Kate Sheppard is a senior reporter and the environment and energy editor at the Huffington Post. She previously reported for Mother Jones, Grist, and the American Prospect. Her reporting has been recognized with awards from the Society of Environmental Journalists (SEJ), the Online News Association, and Planned Parenthood, and she is a board member of SEJ. She was raised on a vegetable farm in New Jersey but now calls Washington, DC, home.
Born in Bridgeport, Connecticut, nature writer Bill Sherwonit has called Alaska home since 1982. He has contributed essays and articles to a wide variety of newspapers, magazines, journals, and anthologies and is the author of more than a dozen books. His most recent books include Living with Wildness: An Alaskan Odyssey and Changing Paths: Travels and Meditations in Alaska’s Arctic Wilderness. A collection of his essays, Animal Stories: Encounters with Alaska’s Wildlife will be published in fall 2014. See www.billsherwonit.alaskawriters.com.
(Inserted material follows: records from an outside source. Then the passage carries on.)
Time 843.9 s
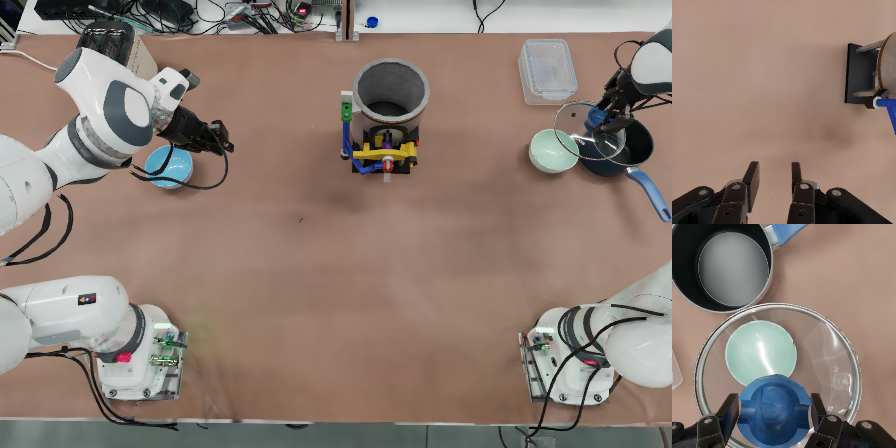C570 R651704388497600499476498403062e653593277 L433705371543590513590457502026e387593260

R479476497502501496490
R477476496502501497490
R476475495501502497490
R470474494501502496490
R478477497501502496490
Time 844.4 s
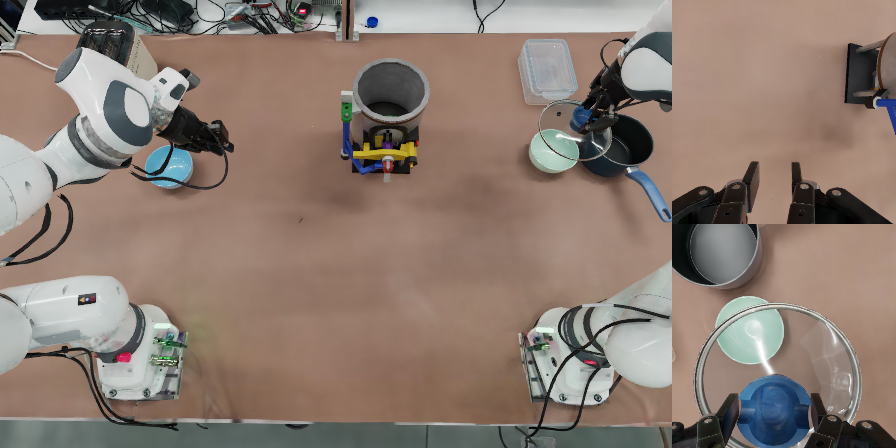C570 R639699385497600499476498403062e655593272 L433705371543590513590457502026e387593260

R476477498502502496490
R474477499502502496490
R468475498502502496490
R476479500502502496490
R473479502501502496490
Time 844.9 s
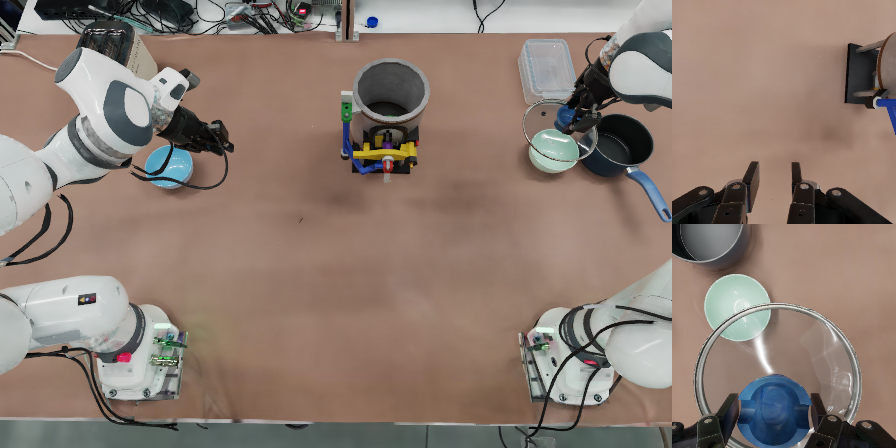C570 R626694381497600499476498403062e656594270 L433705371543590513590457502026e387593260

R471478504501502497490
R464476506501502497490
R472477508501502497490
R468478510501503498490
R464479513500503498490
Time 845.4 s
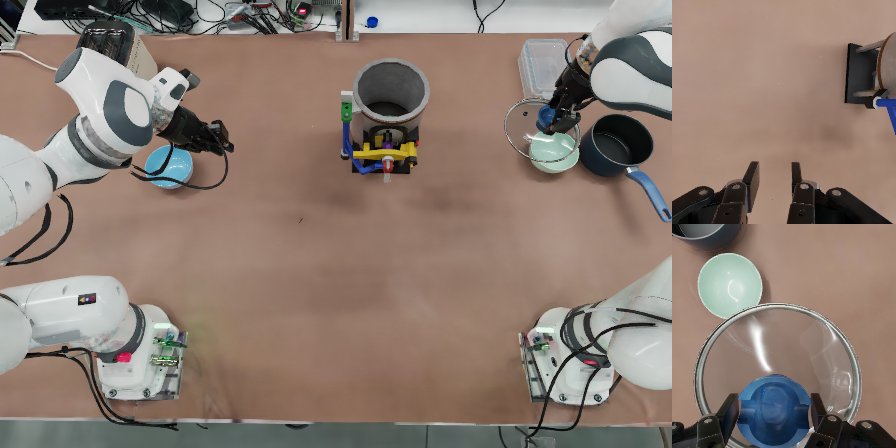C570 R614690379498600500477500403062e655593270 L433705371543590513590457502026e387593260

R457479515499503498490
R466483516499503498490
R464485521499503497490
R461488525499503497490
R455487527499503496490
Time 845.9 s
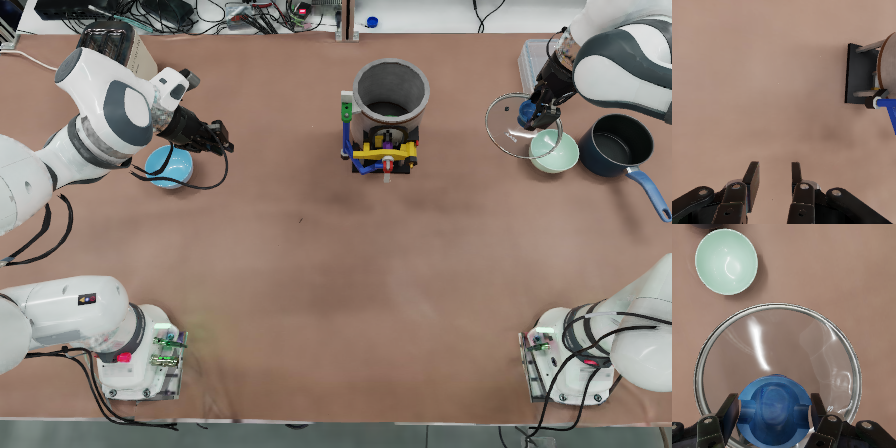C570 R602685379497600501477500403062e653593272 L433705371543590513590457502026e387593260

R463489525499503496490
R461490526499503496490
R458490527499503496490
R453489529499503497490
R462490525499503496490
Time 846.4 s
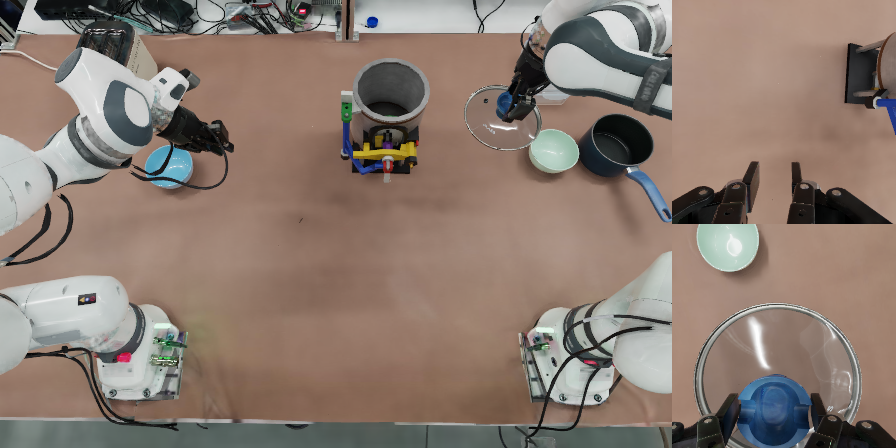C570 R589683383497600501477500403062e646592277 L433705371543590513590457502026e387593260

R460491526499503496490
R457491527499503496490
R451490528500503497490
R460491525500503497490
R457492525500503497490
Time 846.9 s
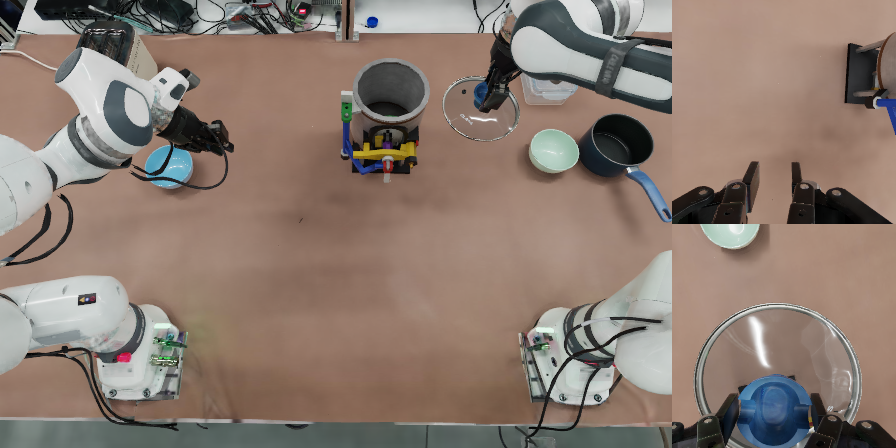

Rebecca Solnit is the author of fifteen books about environment, landscape, community, art, politics, hope, and memory, including The Faraway Nearby; A Paradise Built in Hell: The Extraordinary Communities That Arise in Disaster; A Field Guide to Getting Lost; Wanderlust: A History of Walking; and River of Shadows: Eadweard Muybridge and the Technological Wild West (for which she received a Guggenheim Fellowship, the National Book Critics Circle Award in criticism, and a Lannan Literary Award). A product of the California public education system from kindergarten to graduate school, she is a contributing editor to Harper’s Magazine and a frequent contributor to the political site Tomdispatch.com.
David Treuer is an Ojibwe from Leech Lake Reservation in northern Minnesota. He is the author of three novels, a book of criticism, and, most recently, a major work of nonfiction entitled Rez Life: An Indian’s Journey Through Reservation Life. His work has appeared in Harper’s Magazine, Esquire, Orion, the Washington Post, the New York Times, and the Los Angeles Times.
Edward Osborne Wilson is generally recognized as one of the leading biologists in the world. He is acknowledged as the creator of two scientific disciplines (island biogeography and sociobiology), three unifying concepts for science and the humanities jointly (biophilia, biodiversity studies, and consilience), and one major technological advance in the study of global biodiversity (the Encyclopedia of Life). Among more than one hundred awards he has received worldwide are the U.S. National Medal of Science, the Crafoord Prize (the equivalent of the Nobel Prize, for ecology) of the Royal Swedish Academy of Sciences, and
the International Prize of Biology of Japan; in letters, he has received two Pulitzer prizes in nonfiction, the Nonino and Serono prizes of Italy, and the International Cosmos Prize of Japan. He is currently Honorary Curator in Entomology and University Research Professor Emeritus, Harvard University.
Carl Zimmer is a columnist for the New York Times and writes features and a blog for National Geographic. He is the author of twelve books, including Parasite Rex and Evolution: Making Sense of Life, a textbook he coauthored with the biologist Doug Emlen. He has won the American Association for the Advancement of Science Journalism Award three times and has also won the National Academies Communication Award. A lecturer at Yale University, Zimmer lives in Guilford, Connecticut, with his wife, Grace Zimmer, and their two daughters.